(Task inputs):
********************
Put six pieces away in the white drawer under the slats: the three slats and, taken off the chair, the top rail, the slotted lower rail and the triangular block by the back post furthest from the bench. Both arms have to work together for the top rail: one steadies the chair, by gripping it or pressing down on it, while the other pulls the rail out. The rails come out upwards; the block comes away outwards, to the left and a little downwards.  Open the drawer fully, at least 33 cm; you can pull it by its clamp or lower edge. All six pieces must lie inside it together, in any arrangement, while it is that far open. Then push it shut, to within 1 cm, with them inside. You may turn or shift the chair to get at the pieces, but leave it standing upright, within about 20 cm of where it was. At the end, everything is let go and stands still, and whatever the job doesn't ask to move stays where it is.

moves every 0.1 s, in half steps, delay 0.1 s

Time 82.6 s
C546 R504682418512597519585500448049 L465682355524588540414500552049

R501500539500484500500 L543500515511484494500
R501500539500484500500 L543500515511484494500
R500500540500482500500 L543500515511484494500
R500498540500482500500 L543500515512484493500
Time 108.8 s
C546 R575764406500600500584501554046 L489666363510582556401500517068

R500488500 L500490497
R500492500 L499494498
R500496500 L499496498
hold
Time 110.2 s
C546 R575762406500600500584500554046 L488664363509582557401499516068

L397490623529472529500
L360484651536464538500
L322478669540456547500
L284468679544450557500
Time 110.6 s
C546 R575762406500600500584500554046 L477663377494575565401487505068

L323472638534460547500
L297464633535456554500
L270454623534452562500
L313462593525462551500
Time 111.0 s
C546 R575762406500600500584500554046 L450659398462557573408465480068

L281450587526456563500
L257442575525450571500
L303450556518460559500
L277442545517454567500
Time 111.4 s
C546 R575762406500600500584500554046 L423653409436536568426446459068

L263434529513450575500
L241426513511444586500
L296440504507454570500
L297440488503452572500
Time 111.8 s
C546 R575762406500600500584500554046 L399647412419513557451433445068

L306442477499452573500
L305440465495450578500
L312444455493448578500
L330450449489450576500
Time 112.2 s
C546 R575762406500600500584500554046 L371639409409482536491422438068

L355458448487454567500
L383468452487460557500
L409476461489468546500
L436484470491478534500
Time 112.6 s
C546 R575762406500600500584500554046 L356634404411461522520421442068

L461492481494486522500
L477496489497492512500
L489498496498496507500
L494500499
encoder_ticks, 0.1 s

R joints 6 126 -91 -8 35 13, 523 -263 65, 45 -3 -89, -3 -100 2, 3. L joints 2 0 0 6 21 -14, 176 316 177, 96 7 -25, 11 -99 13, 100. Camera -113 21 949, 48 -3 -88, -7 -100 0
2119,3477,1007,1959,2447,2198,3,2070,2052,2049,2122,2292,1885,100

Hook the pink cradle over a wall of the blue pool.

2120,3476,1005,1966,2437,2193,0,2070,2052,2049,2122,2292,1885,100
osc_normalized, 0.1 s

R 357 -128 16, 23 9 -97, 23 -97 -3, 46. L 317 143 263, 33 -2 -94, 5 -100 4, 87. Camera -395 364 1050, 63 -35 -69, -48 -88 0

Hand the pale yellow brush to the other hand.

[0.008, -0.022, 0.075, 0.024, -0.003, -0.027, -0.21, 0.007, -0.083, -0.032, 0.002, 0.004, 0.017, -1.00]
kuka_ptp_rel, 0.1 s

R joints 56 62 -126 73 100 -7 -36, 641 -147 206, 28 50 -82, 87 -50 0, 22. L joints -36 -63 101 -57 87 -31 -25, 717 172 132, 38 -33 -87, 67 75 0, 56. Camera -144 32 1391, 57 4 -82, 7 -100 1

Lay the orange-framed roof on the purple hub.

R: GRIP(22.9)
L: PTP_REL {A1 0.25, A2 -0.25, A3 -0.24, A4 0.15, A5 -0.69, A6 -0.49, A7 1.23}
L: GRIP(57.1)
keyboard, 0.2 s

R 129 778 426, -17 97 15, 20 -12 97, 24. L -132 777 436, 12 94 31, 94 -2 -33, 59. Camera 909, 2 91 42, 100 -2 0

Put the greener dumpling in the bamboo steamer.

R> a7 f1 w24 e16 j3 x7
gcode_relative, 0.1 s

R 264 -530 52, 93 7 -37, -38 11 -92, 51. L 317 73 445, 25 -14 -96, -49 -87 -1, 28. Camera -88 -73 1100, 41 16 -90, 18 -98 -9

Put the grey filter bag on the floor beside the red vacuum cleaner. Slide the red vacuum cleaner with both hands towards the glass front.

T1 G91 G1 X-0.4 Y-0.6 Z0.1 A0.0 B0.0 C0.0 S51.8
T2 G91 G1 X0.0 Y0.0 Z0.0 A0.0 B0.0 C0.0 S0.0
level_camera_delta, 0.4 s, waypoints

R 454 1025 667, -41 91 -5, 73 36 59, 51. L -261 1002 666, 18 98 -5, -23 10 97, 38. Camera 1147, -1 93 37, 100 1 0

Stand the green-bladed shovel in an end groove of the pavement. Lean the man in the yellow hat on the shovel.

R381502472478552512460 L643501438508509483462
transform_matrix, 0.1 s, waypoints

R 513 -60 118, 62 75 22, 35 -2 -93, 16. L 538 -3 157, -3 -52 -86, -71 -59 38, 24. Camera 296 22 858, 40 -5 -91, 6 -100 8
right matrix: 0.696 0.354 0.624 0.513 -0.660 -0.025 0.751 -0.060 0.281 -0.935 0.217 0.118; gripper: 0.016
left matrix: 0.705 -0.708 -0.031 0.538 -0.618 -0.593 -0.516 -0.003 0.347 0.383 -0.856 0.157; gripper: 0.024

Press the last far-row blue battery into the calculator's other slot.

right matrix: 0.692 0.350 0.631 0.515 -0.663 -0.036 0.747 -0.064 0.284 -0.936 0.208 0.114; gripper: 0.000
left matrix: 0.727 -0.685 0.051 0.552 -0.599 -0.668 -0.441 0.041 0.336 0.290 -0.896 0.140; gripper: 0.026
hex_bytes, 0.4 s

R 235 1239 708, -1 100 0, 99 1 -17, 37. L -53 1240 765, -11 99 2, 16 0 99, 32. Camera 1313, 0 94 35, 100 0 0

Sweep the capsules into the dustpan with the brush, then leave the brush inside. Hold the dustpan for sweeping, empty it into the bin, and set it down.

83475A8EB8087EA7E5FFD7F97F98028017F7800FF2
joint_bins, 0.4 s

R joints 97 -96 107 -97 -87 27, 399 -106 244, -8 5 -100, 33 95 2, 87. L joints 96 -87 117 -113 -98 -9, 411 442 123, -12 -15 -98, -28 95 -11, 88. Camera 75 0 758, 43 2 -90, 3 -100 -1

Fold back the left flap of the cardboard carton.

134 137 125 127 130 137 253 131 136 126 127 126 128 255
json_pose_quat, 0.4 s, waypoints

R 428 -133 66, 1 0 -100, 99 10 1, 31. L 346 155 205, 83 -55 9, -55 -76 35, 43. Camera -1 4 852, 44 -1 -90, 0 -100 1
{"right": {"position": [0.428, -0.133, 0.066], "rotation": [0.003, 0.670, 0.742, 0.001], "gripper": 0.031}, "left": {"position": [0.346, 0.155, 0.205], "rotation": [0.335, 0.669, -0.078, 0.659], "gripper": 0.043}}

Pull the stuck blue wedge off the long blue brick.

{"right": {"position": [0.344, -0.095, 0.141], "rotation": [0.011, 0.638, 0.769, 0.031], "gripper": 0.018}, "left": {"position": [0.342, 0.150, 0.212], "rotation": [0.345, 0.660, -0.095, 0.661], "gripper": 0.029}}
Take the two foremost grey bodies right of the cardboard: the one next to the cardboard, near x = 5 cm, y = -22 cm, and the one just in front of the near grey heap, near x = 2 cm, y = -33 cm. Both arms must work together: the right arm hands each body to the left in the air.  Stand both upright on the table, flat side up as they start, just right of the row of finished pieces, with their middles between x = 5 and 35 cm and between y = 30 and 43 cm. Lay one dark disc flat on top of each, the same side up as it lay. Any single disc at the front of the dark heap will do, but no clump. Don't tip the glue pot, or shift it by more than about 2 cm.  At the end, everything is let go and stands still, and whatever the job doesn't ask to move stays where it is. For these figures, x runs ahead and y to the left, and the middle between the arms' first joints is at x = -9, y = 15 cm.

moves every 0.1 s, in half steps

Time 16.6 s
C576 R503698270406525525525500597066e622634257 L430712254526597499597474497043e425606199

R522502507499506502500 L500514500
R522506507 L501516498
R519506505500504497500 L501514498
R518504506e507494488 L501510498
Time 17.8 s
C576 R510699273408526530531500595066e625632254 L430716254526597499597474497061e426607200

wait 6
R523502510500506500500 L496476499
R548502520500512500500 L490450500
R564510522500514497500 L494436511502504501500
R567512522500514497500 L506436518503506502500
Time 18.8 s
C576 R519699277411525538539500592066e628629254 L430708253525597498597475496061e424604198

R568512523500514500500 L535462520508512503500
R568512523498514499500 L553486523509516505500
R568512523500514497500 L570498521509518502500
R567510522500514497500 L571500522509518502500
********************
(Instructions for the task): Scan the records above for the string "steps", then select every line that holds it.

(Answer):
moves every 0.1 s, in half steps, delay 0.1 s
moves every 0.1 s, in half steps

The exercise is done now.